DNS traffic
===========

The number of DNS queries observed for a name over a time period can
be retrieved.

This is especially useful to see if a domain is popular, and to spot
anomalies in its traffic.

Getting the number of queries observed for a name
-------------------------------------------------

The ``daily_traffic_by_name`` method returns a vector with the number
of queries observed for each day, within a time period.

By default, the time period starts 7 days before the current day, and
ends at the current day, a day starting at 00:00 UTC.

.. code-block:: ruby

    db.daily_traffic_by_name('www.github.com')

The output is a ``Result::TimeSeries`` object:

::

    [
        [0] 6152525,
        [1] 4756714,
        [2] 4670300,
        [3] 5954983,
        [4] 6140915,
        [5] 6040669,
        [6] 5529869
    ]
    
This method accepts several options:

- ``start``: a ``Date`` object representing the lower bound of the time interval
- ``end``: a ``Date`` object representing the higher bound of the time interval
- ``days_back``: if ``start`` is not provided, this represents the number of days to go back in time.

Here are some examples featuring these options:

.. code-block:: ruby

    db.daily_traffic_by_name('www.github.com', end: Date.today - 2, days_back: 10)
    
    db.daily_traffic_by_name('www.github.com', start: Date.today - 10)

The traffic for multiple domains can be looked up, provided that a
vector is given instead of a single name. In that case, the output is
a ``Result::HashByName`` object.

.. code-block:: ruby

    db.daily_traffic_by_name(['www.github.com', 'www.github.io'])

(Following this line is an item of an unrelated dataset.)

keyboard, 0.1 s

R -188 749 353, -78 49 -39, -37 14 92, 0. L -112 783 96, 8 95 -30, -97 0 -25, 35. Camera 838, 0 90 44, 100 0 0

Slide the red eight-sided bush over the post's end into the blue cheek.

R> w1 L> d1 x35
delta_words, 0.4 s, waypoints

For example, the following snippet compares the median number of
queries for a set of domains:

.. code-block:: ruby

    ts = db.daily_traffic_by_name(['www.github.com', 'www.github.io'])
    ts.merge(ts) { |name, ts| ts.median.to_i }
    
::

    {
        "www.github.com" => 5954983,
         "www.github.io" => 528002
    }

Anomaly detection in traffic
----------------------------

A benign web site tends to have a comparable traffic every day. Sudden
spikes or drop of traffic usually indicate a major event (incident,
unusual volume of sent email), or some suspicious activity.

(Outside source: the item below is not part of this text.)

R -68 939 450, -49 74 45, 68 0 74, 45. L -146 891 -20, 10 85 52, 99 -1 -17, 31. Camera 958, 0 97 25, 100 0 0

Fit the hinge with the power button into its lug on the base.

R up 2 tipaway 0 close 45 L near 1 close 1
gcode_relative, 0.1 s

Domain names used as C&C typically receive very little traffic, and
suddenly get a spike of traffic for a short period of time. The same
can be observed with compromised hosts acting as intermediaries.

After having retrieved the traffic for a name, computing the relative
standard deviation is a simple and efficient way to detect anomalies.

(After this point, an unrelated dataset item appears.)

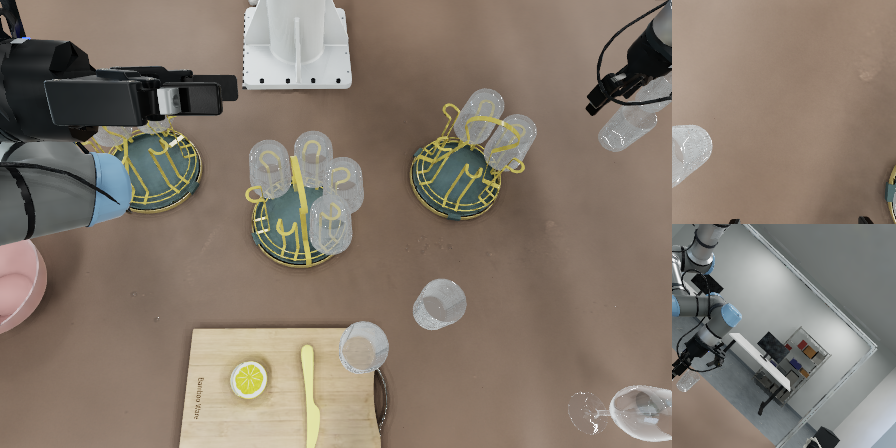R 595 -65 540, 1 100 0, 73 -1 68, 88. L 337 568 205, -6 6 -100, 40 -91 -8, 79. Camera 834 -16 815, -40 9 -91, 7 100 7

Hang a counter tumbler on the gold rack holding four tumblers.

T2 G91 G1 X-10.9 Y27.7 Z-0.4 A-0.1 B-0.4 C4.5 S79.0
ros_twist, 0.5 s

To do so, the library includes the ``descriptive_statistics`` module
and implements a ``relative_standard_deviation`` method. This method
can work on the time series of a single domain, as well as on a set
of multiple time series.

.. code-block:: ruby

    ts = d.daily_traffic_by_name(['skyrock.com', 'github.com', 'ooctmxmgwigqt.info'])
    ap d.relative_standard_deviation(ts)

This outputs either a ``Response::TimeSeries`` or a ``Response::HashByName`` object:

::

    {
               "skyrock.com" => 2.4300100908269657,
                "github.com" => 10.628632305278618,
        "ooctmxmgwigqt.info" => 244.18566965045403
    }

In this example, we can clearly spot a domain name whose traffic
doesn't follow what we usually observe for a benign domain.

High-pass filter
----------------

Domains receiving little traffic are frequently receiving more noise
(bots, internal traffic) than queries sent by actual users.

A simple high pass filter sets to 0 all entries of a time series below
a cutoff value. This is provided by the ``high_pass_filter`` method:

.. code-block:: ruby

    ts = d.high_pass_filter(ts, cutoff: 5.0)

This method works on the time series of a single domain, as well as on
a set of multiple time series. The result is either a
`Response::TimeSeries` or a `Response::HashByName` object.